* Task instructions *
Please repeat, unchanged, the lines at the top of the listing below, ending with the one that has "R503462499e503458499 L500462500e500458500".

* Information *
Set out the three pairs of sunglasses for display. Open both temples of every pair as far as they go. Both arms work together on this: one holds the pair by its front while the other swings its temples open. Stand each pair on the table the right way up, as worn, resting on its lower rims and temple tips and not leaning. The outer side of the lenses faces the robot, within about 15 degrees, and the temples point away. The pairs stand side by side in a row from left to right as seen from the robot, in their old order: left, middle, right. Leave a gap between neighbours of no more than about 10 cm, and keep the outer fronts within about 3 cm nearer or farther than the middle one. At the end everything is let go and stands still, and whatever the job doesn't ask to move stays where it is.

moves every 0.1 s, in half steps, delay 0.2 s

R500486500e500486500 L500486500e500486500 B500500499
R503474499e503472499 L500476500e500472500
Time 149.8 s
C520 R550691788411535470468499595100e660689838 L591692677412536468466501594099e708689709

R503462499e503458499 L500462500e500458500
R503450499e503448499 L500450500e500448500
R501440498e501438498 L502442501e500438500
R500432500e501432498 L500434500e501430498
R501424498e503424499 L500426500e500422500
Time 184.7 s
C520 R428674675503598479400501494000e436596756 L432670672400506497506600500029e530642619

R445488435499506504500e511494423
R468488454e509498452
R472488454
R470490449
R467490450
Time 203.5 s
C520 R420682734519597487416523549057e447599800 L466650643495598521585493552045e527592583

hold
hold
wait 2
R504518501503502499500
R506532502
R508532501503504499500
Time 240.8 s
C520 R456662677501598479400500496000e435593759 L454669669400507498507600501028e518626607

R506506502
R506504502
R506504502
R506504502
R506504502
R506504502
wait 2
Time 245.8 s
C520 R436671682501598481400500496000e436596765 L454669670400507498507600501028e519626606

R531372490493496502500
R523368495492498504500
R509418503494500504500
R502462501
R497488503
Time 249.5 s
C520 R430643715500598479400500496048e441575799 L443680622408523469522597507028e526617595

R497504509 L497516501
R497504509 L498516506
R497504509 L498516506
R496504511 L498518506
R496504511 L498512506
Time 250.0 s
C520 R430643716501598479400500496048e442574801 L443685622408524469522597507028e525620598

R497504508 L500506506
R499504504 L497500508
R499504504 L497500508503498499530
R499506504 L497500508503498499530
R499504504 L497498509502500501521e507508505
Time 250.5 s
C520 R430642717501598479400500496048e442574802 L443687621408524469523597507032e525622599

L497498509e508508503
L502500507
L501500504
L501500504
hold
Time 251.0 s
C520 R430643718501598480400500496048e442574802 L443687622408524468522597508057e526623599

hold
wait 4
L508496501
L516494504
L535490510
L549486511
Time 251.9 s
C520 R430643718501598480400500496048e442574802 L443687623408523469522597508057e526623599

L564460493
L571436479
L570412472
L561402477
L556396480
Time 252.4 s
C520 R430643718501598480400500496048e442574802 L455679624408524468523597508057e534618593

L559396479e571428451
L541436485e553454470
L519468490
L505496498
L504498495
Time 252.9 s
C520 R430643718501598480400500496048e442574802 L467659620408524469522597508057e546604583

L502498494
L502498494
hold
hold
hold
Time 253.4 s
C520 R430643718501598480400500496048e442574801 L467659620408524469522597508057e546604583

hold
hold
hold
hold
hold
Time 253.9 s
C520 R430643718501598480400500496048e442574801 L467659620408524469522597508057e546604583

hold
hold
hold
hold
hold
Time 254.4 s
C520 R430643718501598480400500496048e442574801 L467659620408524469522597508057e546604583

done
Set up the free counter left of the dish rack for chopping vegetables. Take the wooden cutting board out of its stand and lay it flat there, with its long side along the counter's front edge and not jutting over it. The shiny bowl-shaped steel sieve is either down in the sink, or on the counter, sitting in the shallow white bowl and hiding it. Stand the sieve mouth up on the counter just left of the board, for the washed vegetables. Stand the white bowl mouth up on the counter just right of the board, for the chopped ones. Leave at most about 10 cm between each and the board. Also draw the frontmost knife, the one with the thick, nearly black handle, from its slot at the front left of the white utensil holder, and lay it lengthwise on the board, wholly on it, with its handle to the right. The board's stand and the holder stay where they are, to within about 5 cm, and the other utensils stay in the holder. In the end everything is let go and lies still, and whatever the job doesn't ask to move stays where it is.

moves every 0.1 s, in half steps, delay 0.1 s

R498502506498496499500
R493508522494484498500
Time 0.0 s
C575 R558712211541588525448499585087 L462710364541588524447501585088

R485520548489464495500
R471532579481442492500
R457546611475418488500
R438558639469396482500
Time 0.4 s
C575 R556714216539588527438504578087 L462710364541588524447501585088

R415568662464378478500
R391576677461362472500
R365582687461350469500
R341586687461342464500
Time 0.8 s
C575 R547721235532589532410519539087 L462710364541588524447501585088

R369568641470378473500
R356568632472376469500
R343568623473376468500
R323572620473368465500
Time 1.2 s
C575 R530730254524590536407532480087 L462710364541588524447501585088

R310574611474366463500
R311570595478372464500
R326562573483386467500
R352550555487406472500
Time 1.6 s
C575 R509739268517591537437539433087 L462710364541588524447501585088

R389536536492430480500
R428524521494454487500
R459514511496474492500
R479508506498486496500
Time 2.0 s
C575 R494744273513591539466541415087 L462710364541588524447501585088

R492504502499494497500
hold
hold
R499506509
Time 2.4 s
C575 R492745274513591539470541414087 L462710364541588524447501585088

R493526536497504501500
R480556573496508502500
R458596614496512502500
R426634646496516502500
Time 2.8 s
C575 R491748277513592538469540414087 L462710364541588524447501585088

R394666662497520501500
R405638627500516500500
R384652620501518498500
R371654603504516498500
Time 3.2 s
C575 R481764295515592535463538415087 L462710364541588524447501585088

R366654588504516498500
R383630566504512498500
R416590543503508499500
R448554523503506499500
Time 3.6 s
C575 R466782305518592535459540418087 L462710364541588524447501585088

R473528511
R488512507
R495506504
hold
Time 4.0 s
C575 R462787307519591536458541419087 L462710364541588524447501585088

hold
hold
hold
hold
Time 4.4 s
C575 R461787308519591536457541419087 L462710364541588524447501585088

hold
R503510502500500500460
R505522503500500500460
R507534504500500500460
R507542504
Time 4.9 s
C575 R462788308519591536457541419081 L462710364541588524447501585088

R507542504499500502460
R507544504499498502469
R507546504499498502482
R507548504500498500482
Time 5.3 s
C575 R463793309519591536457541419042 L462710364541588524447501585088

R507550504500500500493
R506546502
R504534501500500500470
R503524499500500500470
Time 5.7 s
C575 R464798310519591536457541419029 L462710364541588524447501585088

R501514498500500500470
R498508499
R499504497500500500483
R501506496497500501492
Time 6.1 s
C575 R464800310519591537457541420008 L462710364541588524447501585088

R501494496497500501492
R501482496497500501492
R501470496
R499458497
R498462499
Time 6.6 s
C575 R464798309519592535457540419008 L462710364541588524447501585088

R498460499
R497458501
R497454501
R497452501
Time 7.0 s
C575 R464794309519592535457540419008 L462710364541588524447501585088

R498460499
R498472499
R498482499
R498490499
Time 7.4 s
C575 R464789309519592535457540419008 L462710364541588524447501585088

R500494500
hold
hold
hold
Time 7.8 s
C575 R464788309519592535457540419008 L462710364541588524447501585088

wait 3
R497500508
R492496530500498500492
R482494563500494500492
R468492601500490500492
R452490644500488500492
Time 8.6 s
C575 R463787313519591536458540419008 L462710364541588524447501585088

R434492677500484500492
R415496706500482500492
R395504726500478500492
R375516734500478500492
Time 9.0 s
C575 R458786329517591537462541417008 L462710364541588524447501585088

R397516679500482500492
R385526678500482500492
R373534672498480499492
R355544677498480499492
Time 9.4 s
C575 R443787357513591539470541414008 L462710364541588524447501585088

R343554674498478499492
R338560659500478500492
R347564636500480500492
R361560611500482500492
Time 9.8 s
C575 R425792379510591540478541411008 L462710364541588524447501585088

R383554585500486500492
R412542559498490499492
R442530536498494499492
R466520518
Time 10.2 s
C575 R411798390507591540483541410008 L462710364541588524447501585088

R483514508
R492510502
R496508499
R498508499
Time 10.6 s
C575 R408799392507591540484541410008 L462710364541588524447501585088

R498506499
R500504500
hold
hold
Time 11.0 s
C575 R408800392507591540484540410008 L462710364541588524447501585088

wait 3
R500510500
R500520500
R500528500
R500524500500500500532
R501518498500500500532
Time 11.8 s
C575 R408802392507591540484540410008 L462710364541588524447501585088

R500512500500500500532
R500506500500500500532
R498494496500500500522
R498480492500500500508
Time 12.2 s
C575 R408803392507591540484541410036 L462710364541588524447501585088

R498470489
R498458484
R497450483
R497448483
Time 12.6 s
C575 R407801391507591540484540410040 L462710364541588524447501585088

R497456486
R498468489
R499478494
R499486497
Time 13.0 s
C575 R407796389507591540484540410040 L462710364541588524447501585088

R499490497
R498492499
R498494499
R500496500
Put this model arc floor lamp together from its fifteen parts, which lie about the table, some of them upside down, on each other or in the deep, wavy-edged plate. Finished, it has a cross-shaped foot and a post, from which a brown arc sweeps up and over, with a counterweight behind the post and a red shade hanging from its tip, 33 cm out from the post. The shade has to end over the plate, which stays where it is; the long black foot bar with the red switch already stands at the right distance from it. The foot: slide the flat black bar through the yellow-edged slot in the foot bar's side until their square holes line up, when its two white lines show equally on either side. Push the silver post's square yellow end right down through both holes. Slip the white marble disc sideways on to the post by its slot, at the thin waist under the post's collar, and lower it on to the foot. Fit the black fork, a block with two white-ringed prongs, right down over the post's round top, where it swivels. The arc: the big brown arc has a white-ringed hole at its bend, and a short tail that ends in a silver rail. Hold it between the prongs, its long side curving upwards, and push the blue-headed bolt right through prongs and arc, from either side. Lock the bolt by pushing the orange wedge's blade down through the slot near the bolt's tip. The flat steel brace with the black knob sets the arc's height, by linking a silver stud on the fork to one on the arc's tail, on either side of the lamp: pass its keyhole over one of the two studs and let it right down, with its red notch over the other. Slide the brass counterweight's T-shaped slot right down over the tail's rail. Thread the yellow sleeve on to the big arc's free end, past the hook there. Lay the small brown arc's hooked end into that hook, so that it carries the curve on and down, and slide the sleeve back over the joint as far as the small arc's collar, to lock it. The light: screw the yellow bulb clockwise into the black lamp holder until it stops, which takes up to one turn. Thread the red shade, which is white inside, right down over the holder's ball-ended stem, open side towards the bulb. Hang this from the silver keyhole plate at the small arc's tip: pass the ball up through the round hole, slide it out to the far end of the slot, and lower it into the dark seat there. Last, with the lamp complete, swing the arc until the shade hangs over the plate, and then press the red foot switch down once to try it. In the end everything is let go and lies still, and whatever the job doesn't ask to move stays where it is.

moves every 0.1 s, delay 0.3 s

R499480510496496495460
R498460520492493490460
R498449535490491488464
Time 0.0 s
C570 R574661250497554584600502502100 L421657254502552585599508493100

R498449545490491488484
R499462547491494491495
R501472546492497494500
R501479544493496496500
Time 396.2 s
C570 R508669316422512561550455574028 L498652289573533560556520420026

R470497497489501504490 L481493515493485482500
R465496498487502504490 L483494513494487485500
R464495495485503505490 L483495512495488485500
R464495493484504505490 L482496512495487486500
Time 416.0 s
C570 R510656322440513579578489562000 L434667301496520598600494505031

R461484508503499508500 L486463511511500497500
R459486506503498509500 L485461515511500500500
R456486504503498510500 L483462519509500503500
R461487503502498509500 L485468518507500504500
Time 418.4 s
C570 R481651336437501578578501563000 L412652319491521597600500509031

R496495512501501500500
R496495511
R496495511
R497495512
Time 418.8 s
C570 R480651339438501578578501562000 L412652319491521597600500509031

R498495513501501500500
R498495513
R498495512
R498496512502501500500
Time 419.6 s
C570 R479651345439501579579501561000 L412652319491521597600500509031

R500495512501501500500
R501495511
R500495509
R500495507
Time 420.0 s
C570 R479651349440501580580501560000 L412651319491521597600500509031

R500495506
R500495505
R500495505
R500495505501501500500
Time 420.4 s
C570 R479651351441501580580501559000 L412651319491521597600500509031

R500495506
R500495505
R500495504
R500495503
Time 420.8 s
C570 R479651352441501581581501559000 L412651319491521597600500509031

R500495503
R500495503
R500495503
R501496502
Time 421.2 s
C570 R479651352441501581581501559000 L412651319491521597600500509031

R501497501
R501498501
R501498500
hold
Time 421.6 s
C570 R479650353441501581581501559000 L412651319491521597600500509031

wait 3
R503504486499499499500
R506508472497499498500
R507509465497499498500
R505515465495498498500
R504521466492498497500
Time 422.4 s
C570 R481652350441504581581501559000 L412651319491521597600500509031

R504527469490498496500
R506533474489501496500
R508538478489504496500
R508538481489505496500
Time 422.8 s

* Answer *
Set out the three pairs of sunglasses for display. Open both temples of every pair as far as they go. Both arms work together on this: one holds the pair by its front while the other swings its temples open. Stand each pair on the table the right way up, as worn, resting on its lower rims and temple tips and not leaning. The outer side of the lenses faces the robot, within about 15 degrees, and the temples point away. The pairs stand side by side in a row from left to right as seen from the robot, in their old order: left, middle, right. Leave a gap between neighbours of no more than about 10 cm, and keep the outer fronts within about 3 cm nearer or farther than the middle one. At the end everything is let go and stands still, and whatever the job doesn't ask to move stays where it is.

moves every 0.1 s, in half steps, delay 0.2 s

R500486500e500486500 L500486500e500486500 B500500499
R503474499e503472499 L500476500e500472500
Time 149.8 s
C520 R550691788411535470468499595100e660689838 L591692677412536468466501594099e708689709

R503462499e503458499 L500462500e500458500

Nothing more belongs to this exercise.